2017.5.14

「コミュニケーションと脳科学」

かつて「ひと目会ったその日から」なんていう魅惑的なフレーズが流行りました。目は口ほどにものをいう器官なのだから、その魅力を存分に発揮したいところ。「ひとの目を見て話しなさい」とはよく言われます。それが相手への誠意の表れであり、そうすることで相手も安心し、結局は自分の好感度も上がる、というのがその理由のひとつです。「忙」という漢字は「忄(=心)」に「亡」と書くように、忙しいときには心がどこかに行ってしまいがち。しかし医療従事者たるもの、病気や怪我で困っている患者さんと面と向かうときは笑顔でいたいものです。 相手の目を見て笑顔で接する―これでお互いが気分よく過ごせるのなら、ぜひともそうしたいもの。コミュニケーションは、今では医療従事者の大切な役割のひとつであり、患者さんの抱える問題の発見や、自身の存在感、信頼感のアップにもつながります。そして、患者さんだけではなく、同僚との円滑なコミュニケーションは働きやすい職場づくりにも欠かせません。。昔は「目は口ほどにものを言う」だったのですが、いまや「脳は、さらにものを言う」のです。

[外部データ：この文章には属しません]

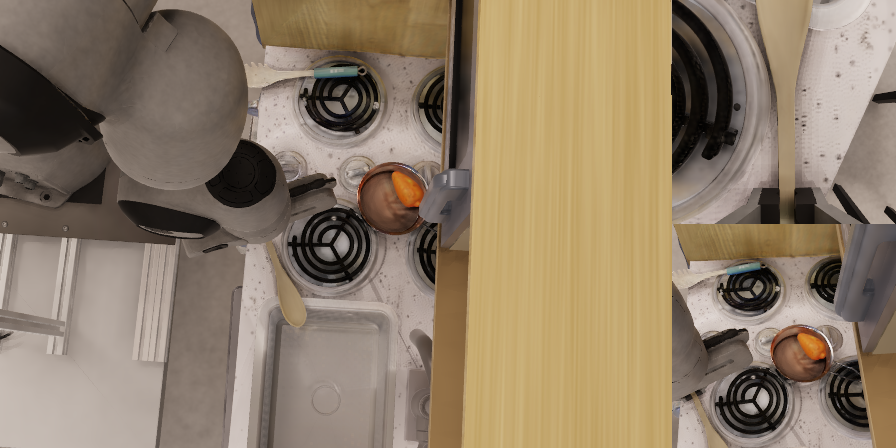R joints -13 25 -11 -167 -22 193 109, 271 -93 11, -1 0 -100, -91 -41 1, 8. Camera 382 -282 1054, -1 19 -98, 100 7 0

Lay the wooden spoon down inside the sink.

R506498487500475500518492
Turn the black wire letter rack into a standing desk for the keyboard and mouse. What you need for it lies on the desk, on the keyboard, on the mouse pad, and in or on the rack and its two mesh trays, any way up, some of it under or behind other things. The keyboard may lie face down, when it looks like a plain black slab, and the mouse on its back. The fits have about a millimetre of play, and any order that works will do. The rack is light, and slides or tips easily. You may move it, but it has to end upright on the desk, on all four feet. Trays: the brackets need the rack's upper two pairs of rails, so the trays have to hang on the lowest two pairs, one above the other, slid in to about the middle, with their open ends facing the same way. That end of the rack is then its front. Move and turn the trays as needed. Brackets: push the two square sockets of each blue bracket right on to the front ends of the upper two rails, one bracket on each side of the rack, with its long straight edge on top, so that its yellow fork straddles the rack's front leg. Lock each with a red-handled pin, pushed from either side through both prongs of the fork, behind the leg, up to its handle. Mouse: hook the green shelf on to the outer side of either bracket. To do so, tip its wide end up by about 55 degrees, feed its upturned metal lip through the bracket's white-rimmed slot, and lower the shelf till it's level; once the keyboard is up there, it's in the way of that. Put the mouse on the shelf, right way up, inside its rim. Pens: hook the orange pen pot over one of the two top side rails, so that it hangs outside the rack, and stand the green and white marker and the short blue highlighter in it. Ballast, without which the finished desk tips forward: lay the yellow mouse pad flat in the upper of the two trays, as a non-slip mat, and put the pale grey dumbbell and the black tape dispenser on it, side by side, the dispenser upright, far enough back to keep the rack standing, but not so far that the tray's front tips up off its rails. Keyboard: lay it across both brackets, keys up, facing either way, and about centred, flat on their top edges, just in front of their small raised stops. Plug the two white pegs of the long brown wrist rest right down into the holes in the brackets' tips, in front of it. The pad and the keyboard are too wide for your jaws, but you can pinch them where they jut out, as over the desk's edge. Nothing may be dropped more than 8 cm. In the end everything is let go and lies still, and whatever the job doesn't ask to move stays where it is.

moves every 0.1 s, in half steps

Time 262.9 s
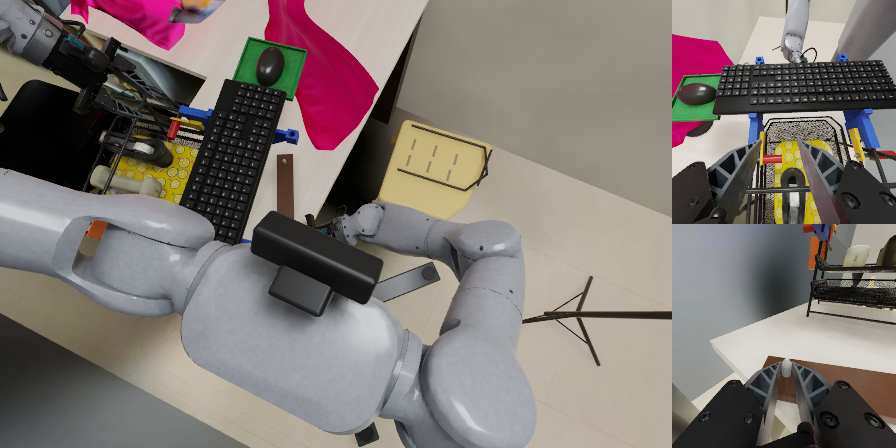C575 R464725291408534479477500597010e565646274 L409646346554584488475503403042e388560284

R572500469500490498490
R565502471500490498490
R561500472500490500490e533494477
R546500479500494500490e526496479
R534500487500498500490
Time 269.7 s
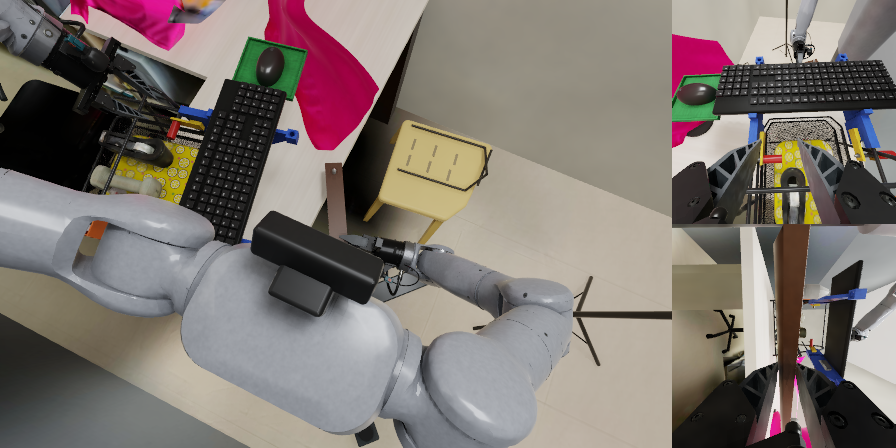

権威ある学術誌『Nature』には、「目が合うこと」と「好感度」、そして「その時の脳活動」を調べた次のような実験結果が報告されています。注目したのは、脳の「報酬系の神経ネットワーク」。このネットワークは、「ご褒美」を期待したときに活動が高くなることが知られています。もうすぐ「報酬」が手に入ると想像した時には盛んに活動しているというわけです。
実験では、視線がこちらに向いて、目が合っているときの脳活動を調べています。すると、脳では報酬系の神経ネットワークが盛んに活動していたとのこと。「脳で報酬系が活動する=ご褒美に感じる」となることから、その人の視線は、脳でも「ご褒美」になっていたのが分かります。相手の顔に魅力を感じていようがいまいが、つまり好みのタイプか否かに関わらず、目が合った瞬間に脳の報酬系は活動を始めていました。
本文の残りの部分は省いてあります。